Accounting for the hidden health costs of labour-intensive farming is essential to ensure agricultural policies and prices truly support the wellbeing and livelihoods of those who feed the nation.
Worldwide agriculture is usually described in terms of land, seeds, and water. But from my experience working with farmers in across India, I have come to realise that a farmer’s health is just as critical an input — and yet it is largely invisible in economic models. Labour-intensive crops such as sugarcane, rice, wheat, mango, cashew, vegetables and cotton etc. bring high returns, but the toll on those who grow them is often ignored.
Take the example of sugar cane, on a single acre, a farmer may spend around 80 full labour days in a year, in addition to seeds, fertiliser, and irrigation. According to the CACP Cost of Cultivation Report (2024–25), the cost comes to about Rs 70,000. But when we factor in what I call Farmer Health Capital depreciation — the cumulative physical and mental strain of repetitive work — the real cost rises by roughly Rs 16,000. This estimate uses the NSSO daily wage of Rs 350 and occupational strain research (Bharati et al., 2019; Ramesh et al., 2021).
Take the second example of cotton. Managing pests, weeding, and manual harvesting requires sustained effort. From my visits to cotton farms in Vidarbha, I have seen how a single acre can exhaust a smallholder over the season. Applying a health-adjusted cost, cultivation can rise by 15–20 per cent, even if gross income remains unchanged. Traditional accounting simply misses this hidden burden.
Recognising health as part of production changes the way we view agricultural economics. Farmer Health Capital is a stock, which diminishes with intensive work, while health in the production function acts as a flow, directly influencing output.
A fatigued or injured farmer produces less, and this has economic consequences just like soil fertility or irrigation. Output Y can be represented as a function of seed, fertiliser, water, labour, and health-adjusted labour. Y=f (S, F, W, L×H), Where H is the health-adjustment factor (0 < H ≤ 1). (P J Patil, 2026). This shows that a farmer’s physical and mental strain directly affects productivity, making health a measurable economic input and helping calculate the true cost of cultivation more accurately.

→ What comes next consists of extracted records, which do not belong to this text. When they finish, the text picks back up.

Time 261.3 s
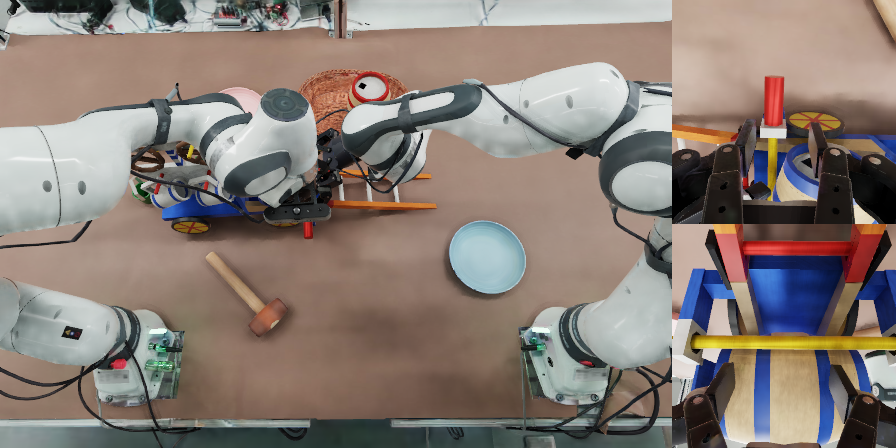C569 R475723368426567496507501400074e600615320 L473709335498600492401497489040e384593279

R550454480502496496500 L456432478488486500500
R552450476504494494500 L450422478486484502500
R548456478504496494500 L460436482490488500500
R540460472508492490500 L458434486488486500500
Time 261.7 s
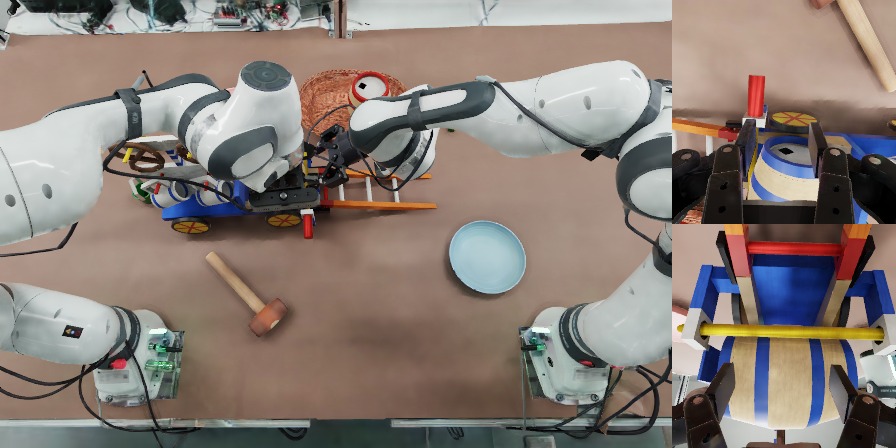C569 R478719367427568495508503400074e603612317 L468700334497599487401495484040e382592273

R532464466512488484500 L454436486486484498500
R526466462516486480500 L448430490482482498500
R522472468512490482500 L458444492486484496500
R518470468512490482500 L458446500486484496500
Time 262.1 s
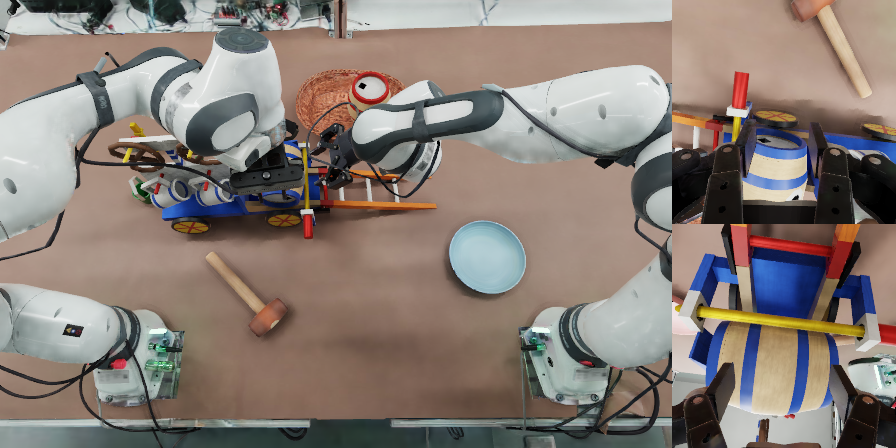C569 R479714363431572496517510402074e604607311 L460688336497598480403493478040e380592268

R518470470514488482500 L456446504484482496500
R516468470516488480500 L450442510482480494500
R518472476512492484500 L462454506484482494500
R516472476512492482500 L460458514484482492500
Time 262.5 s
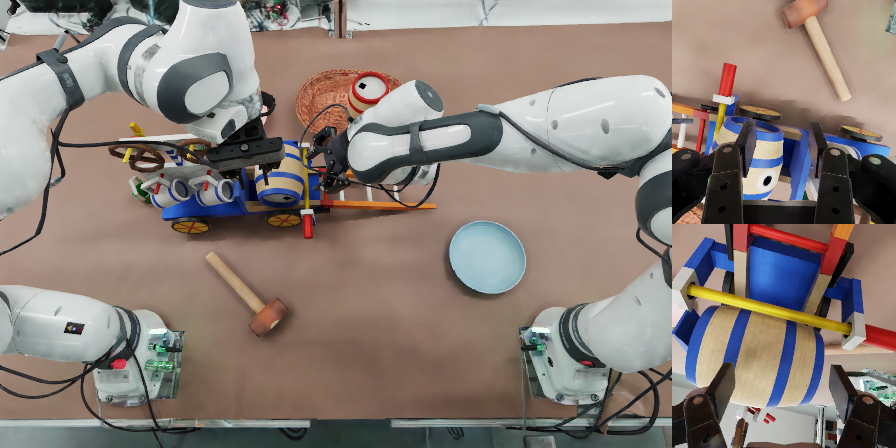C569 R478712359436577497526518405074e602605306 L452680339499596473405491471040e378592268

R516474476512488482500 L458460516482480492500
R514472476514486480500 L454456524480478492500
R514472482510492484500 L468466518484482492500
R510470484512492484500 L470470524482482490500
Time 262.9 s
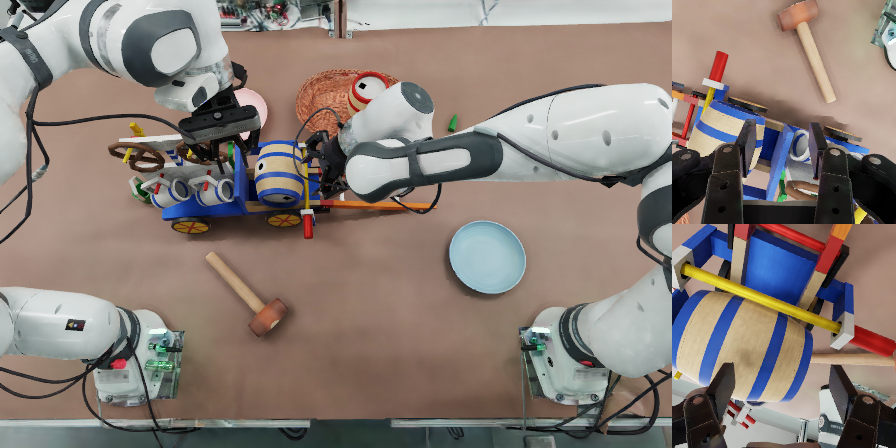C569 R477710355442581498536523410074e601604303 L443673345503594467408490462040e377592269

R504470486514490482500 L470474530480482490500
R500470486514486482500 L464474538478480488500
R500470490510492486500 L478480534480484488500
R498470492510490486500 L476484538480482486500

The implications for MSP are immediate. Current MSP calculations consider cash costs and family labour, but not health depreciation. Adjusting MSP for sugarcane and cotton could raise prices 15–25 per cent, reflecting the real value of farmers’ labour. It would also encourage mechanisation, crop diversification, and farming practices that reduce physical strain, improving sustainability.
Beyond economics, this approach sheds light on agrarian distress and suicides. Many farmers continue to work under extreme strain, even when income appears adequate. Ignoring health deterioration overlooks “silent distress, which can precede chronic illness or mental health crises (NCRB, 2023; ICSSR, 2021). Tracking Farmer Health Capital could serve as an early warning system for intervention.
Counting the invisible cost of health is not just a theoretical exercise — it is essential for sustainable, humane agriculture. Policies and pricing should reflect the true effort involved in cultivating labour-intensive crops, ensuring that farming is profitable not just on paper, but in the lives of those who feed the nation.